Hey, desk potatoes: Little lifestyle changes can add up.
As far as fitness goes, it seems that a little can go a long way. No one is disputing the benefits of nailing nonstop runs on the Hobacks (kind of like running a marathon on snow). But recent data indicates that a little action in the day-to-day grind can lower your risk of heart disease and diabetes. Easy lifestyle changes can do a lot of heavy lifting: Take the stairs. Park in the outer stretches of the lot. Push away from your keyboard and take a walk outside your office for a quick break a few times a day.
Research: Your genes might make you feel low when heading high.

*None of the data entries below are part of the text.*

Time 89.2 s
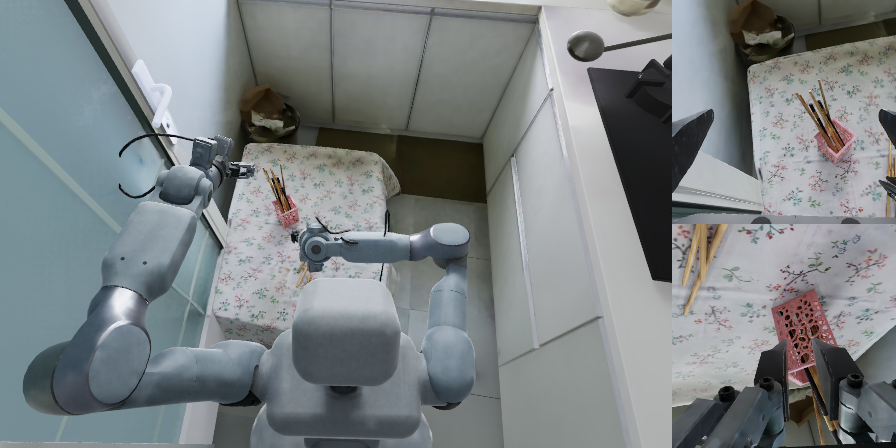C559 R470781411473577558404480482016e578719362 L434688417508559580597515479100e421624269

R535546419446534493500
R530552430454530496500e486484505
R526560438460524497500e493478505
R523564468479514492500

Ever get a raging case of altitude sickness? Even a minor dose can ruin a ski vacation with headaches, nausea and generally feeling lousy all over. It’s no fun. Severe cases, of course, can be life threatening. Figure you need to be in better shape to keep altitude sickness out of your ski life? That might not be the case. The latest research being done at the U of Colorado might point to a genetic link to the mountain malady. If that holds up, can an altitude sickness test be far behind?
Paraplegic skier Josh Dueck amazes and inspires by landing the first-ever sit-ski backflip.
Freeskier Josh Dueck was only 23 years old when he overshot a front flip off a jump at Silver Star, B.C., his home mountain, in 2004. He came to in the hospital to find that he was paralyzed from the waist down, never to ski—traditionally, at least—again. But that wouldn't stop him. Not even close. Nine months later Dueck was back on the slopes in a sit-ski, which he called his freedom chair.